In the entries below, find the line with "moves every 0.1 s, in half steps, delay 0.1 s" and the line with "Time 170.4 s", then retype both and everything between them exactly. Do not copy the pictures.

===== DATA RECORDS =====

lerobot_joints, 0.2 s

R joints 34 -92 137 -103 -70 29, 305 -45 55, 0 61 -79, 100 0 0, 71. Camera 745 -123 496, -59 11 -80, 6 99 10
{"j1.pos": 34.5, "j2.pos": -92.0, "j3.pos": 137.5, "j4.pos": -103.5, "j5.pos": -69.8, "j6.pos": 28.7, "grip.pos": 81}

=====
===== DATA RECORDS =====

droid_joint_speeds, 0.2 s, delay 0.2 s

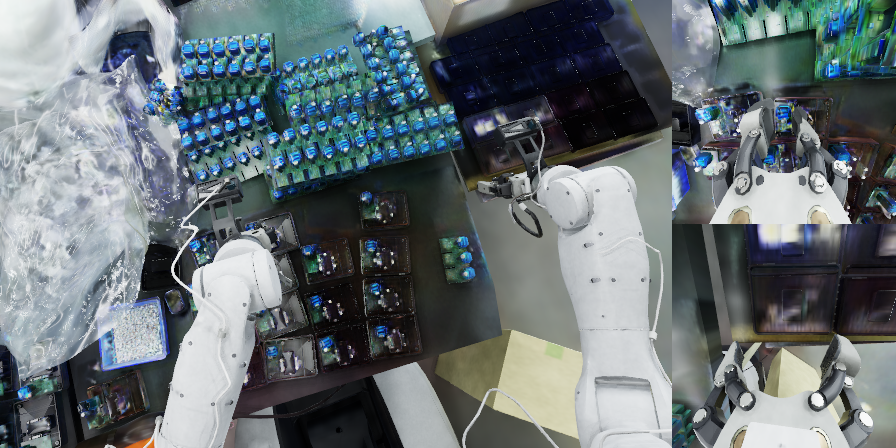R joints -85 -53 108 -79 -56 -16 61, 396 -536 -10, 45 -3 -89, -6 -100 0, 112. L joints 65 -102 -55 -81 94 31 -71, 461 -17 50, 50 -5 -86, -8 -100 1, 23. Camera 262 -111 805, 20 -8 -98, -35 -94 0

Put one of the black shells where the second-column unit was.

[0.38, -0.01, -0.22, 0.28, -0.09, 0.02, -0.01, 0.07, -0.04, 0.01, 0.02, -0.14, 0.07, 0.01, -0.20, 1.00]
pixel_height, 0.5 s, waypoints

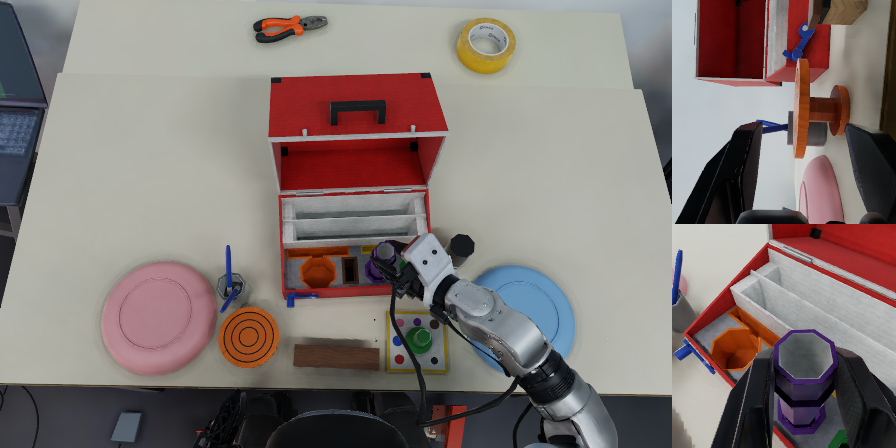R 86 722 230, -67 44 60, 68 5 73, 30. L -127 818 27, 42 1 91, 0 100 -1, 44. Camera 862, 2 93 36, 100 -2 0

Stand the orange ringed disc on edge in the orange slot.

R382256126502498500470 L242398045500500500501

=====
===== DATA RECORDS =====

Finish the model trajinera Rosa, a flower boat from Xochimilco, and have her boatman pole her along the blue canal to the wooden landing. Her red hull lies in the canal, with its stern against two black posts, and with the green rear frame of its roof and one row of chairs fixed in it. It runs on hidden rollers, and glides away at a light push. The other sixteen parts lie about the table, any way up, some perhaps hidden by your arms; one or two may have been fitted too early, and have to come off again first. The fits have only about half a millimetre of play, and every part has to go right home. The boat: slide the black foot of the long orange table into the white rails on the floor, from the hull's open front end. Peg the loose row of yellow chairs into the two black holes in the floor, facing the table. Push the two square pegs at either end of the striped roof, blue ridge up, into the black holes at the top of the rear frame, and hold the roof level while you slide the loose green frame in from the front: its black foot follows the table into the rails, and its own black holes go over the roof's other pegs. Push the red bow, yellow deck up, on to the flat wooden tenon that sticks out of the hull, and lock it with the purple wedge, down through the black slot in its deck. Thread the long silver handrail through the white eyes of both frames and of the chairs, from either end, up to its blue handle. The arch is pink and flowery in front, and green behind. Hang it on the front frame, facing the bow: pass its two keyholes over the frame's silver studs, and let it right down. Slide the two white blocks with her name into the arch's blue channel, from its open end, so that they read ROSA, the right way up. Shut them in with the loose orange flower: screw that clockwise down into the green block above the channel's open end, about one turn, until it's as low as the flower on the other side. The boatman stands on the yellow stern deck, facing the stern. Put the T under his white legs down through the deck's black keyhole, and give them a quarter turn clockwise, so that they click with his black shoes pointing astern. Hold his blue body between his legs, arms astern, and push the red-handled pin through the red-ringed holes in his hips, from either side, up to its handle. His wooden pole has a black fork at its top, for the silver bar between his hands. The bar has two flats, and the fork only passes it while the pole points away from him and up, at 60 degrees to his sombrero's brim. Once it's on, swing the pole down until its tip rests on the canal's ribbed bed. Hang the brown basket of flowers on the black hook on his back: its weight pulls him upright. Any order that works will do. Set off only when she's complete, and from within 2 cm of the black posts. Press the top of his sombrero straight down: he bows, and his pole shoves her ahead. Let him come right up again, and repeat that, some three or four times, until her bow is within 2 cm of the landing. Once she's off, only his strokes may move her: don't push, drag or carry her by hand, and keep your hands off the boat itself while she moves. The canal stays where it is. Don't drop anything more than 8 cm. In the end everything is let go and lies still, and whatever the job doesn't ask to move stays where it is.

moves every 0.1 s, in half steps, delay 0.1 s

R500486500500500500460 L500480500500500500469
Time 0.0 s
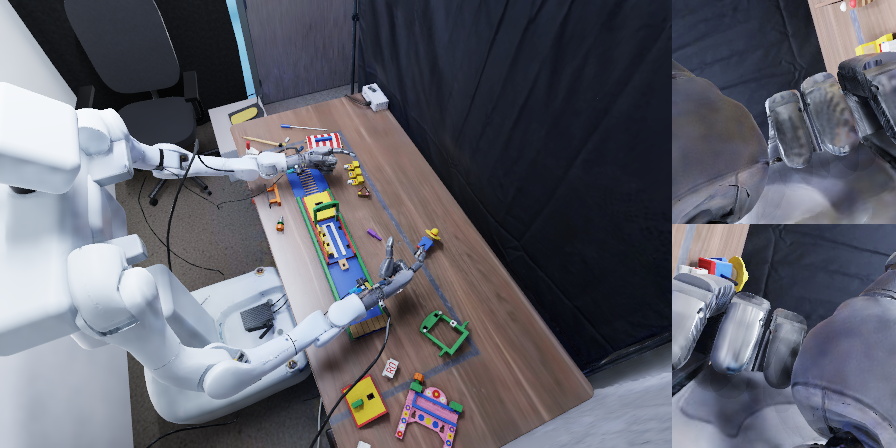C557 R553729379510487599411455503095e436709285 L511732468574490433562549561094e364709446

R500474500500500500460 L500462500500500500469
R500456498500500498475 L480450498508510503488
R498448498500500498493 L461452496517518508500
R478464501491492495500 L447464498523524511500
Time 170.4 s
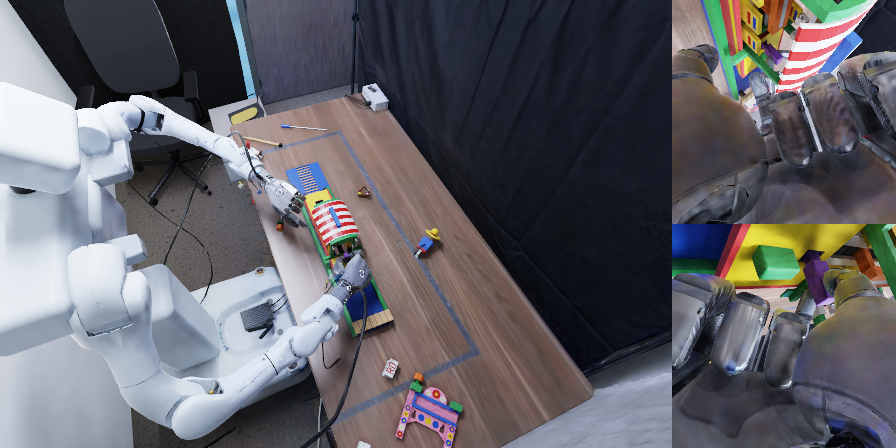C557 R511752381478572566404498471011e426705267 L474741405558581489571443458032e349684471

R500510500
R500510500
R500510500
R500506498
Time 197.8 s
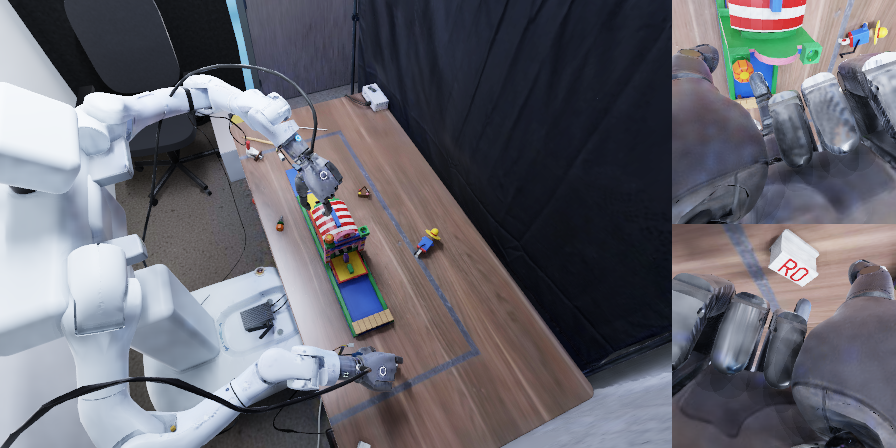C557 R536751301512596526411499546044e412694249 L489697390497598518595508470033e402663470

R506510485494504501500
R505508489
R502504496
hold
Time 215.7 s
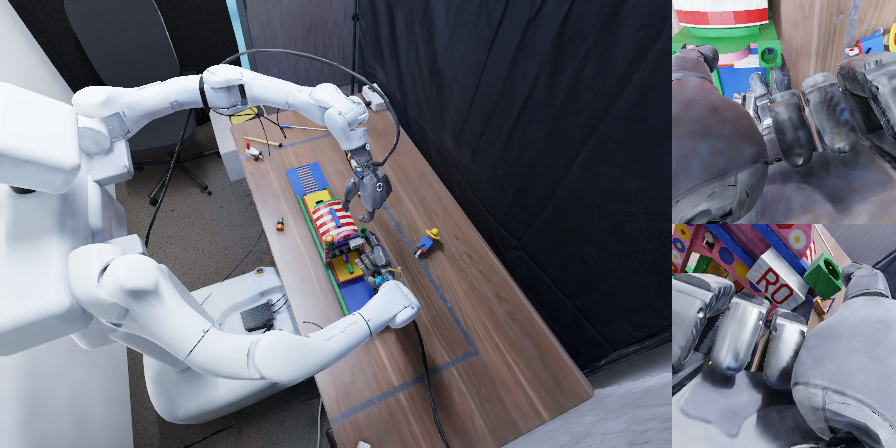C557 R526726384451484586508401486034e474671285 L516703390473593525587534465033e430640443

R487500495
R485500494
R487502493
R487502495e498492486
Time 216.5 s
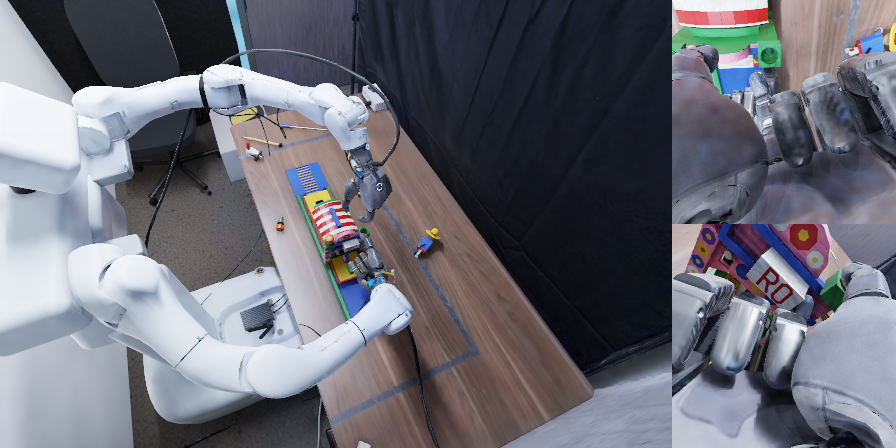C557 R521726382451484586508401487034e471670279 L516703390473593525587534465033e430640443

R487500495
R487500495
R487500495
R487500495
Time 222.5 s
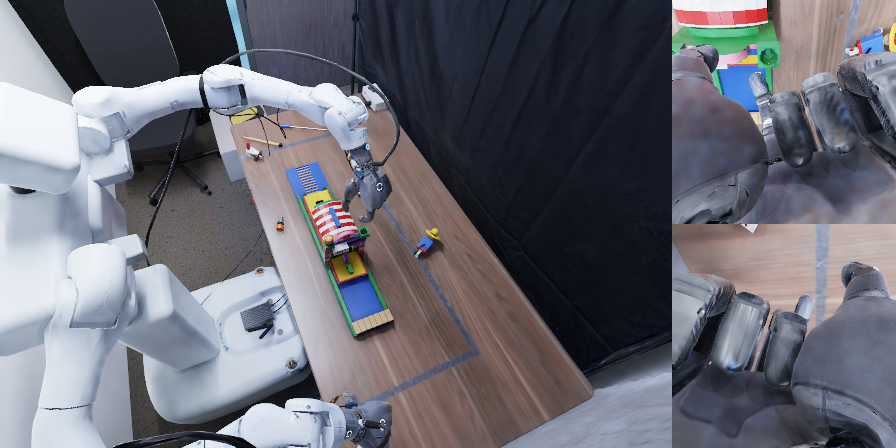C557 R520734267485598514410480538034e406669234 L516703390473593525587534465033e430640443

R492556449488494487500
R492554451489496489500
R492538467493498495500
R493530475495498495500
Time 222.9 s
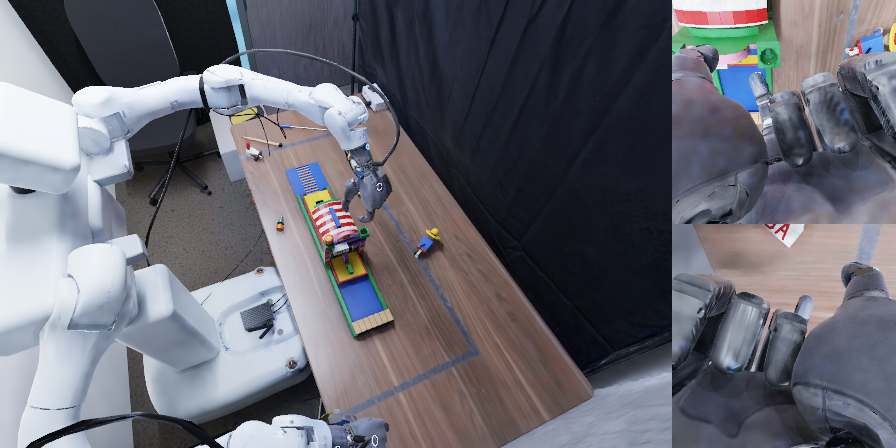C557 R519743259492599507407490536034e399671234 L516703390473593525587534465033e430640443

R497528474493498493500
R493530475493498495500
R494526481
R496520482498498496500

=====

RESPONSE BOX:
moves every 0.1 s, in half steps, delay 0.1 s

R500486500500500500460 L500480500500500500469
Time 0.0 s
C557 R553729379510487599411455503095e436709285 L511732468574490433562549561094e364709446

R500474500500500500460 L500462500500500500469
R500456498500500498475 L480450498508510503488
R498448498500500498493 L461452496517518508500
R478464501491492495500 L447464498523524511500
Time 170.4 s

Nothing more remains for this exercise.